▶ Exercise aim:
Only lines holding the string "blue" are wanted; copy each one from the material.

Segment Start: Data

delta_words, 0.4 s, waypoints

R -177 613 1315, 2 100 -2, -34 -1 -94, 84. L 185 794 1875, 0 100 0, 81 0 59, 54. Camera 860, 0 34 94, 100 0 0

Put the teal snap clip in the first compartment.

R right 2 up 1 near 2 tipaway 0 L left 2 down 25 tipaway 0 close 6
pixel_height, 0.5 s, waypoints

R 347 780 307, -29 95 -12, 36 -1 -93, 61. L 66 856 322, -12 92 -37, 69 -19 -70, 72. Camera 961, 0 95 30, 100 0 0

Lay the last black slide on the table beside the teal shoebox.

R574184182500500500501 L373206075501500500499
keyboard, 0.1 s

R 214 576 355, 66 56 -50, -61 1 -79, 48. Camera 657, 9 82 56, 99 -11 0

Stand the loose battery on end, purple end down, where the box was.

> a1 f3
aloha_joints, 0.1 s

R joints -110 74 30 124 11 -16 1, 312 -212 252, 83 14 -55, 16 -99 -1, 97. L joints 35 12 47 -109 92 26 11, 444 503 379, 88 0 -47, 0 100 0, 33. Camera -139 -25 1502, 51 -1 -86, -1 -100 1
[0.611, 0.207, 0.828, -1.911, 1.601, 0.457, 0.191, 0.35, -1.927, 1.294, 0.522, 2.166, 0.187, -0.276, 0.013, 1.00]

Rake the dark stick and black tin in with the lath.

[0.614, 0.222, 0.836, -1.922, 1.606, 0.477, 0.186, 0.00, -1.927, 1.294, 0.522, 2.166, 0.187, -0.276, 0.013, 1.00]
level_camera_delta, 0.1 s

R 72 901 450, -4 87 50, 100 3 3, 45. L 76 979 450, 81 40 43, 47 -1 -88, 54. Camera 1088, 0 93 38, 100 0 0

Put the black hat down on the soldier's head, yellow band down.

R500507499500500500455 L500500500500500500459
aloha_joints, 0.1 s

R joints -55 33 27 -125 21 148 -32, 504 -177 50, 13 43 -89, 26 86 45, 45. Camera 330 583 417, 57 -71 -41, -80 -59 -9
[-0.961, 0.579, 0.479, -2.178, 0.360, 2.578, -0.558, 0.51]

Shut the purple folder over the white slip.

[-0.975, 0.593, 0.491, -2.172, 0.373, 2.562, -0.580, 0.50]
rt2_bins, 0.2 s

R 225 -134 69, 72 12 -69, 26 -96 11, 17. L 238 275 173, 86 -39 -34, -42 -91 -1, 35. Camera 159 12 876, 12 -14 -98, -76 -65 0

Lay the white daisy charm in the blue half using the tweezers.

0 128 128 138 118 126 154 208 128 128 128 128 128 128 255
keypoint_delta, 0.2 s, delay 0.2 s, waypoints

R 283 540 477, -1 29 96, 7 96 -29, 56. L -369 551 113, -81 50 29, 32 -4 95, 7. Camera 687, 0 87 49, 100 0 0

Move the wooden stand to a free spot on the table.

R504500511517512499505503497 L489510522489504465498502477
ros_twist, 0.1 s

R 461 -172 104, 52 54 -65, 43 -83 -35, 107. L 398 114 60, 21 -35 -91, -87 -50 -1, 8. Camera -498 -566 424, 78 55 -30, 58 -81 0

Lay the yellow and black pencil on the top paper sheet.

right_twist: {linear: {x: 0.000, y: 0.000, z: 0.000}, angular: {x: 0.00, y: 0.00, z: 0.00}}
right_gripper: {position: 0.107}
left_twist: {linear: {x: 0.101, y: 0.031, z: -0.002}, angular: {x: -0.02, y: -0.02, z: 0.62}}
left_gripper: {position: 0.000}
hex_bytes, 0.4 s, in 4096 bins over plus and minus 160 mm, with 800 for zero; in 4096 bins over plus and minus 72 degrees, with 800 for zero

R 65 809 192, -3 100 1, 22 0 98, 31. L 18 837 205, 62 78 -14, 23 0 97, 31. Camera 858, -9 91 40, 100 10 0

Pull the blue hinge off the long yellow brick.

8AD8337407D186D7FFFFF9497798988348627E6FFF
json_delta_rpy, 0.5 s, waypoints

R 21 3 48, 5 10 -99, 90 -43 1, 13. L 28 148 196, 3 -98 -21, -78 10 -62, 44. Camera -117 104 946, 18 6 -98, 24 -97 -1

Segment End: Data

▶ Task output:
Lay the white daisy charm in the blue half using the tweezers.
Pull the blue hinge off the long yellow brick.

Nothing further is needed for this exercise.